As changing times or fate itself slowly claimed his peers, who either passed away or faded into retirement, Newton’s star somehow shone ever brighter. He slowly became ubiquitous, a sort of one-man-show whose career lurched from television to the stage, with gigs in The Wizard of Oz, Beauty and the Beast, The Producers and The Sound of Music.
But the zenith of Newton’s career will probably be remembered as host of Good Morning Australia.
He was there for almost 14 years, creating around him a pantheon of personalities that are memorable to this day: infomercial host Moira McLean, astrologer Karen Moregold, crafting guru Tonia Todman, the show’s floor manager, Robert Mascara, who was affectionately nicknamed Belvedere, and Bert’s wife Patti, who (of course) featured regularly.

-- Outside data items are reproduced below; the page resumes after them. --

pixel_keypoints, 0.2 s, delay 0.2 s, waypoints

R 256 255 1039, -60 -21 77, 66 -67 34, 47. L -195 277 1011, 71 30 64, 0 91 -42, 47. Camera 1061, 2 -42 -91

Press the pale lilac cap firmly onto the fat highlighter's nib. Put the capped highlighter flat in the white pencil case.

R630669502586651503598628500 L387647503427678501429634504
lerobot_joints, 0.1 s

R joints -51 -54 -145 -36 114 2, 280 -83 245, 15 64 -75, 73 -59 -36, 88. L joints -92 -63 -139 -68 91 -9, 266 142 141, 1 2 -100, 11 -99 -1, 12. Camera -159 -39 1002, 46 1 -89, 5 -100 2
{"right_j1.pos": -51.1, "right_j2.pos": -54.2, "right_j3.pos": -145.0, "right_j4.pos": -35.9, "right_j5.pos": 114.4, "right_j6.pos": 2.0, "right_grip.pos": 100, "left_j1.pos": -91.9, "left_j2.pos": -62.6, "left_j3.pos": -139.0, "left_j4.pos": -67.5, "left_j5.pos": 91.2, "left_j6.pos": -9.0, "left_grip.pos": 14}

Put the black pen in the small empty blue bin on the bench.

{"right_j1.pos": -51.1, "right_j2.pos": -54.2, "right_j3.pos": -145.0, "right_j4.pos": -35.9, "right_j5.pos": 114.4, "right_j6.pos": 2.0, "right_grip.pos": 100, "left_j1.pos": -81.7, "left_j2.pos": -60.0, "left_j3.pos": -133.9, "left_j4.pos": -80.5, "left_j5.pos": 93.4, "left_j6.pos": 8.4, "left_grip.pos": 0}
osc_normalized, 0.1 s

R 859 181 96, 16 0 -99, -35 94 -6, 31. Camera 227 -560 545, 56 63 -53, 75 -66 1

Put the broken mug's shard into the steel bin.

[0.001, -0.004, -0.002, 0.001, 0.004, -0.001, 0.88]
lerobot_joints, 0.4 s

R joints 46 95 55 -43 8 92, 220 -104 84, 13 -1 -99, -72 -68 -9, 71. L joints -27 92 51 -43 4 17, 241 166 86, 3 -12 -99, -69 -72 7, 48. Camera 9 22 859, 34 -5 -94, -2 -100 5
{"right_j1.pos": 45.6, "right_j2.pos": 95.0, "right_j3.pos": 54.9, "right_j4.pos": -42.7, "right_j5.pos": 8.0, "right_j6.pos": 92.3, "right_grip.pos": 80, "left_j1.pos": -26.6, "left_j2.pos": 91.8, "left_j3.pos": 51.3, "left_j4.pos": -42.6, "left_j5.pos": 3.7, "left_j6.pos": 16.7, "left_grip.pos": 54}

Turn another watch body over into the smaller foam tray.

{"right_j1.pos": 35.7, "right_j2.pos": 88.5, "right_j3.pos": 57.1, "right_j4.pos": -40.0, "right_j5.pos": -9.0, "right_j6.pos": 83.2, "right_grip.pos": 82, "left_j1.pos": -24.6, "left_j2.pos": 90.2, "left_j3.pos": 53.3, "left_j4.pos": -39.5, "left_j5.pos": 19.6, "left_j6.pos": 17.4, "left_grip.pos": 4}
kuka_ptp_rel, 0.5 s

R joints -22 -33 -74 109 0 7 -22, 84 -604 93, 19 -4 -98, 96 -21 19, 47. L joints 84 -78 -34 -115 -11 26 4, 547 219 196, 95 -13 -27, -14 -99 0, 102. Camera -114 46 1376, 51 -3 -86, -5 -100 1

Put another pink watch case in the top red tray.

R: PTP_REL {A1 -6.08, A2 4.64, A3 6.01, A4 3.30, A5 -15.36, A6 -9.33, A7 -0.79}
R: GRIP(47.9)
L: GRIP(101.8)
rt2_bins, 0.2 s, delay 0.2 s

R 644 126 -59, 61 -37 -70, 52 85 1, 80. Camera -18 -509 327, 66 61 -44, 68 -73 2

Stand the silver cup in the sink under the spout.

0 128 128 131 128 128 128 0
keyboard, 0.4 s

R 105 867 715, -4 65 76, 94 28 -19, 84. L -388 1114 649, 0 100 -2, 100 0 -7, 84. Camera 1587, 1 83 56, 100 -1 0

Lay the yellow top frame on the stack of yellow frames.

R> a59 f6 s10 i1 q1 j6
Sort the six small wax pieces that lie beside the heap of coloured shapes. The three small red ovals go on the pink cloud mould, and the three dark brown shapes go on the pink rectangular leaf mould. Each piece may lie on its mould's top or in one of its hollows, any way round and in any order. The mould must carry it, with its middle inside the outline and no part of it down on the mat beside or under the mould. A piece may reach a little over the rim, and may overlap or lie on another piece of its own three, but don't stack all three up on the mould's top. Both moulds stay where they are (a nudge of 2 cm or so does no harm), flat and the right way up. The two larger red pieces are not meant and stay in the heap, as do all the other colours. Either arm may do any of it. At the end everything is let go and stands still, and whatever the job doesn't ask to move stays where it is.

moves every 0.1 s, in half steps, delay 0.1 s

“Somehow, imperceptibly, Newton has shifted from sidekick to deity. From Moonface to guru,” The Sydney Morning Herald’s Sacha Molitorisz wrote back in 2002 attempting to decipher Bert’s transformation.
It is true, too, that we will never see his like again.
Graham Kennedy and Bert Newton on the set of In Melbourne Tonight, October 1964.
Not because of a lack of talent - Newton would tell you the medium is still as vibrant and flooded with potential as it ever was - but simply because television, in its evolved form, is too slick, too corporate, and too perfect in its digital age delivery to create someone so eccentrically, imperfectly brilliant as Bert.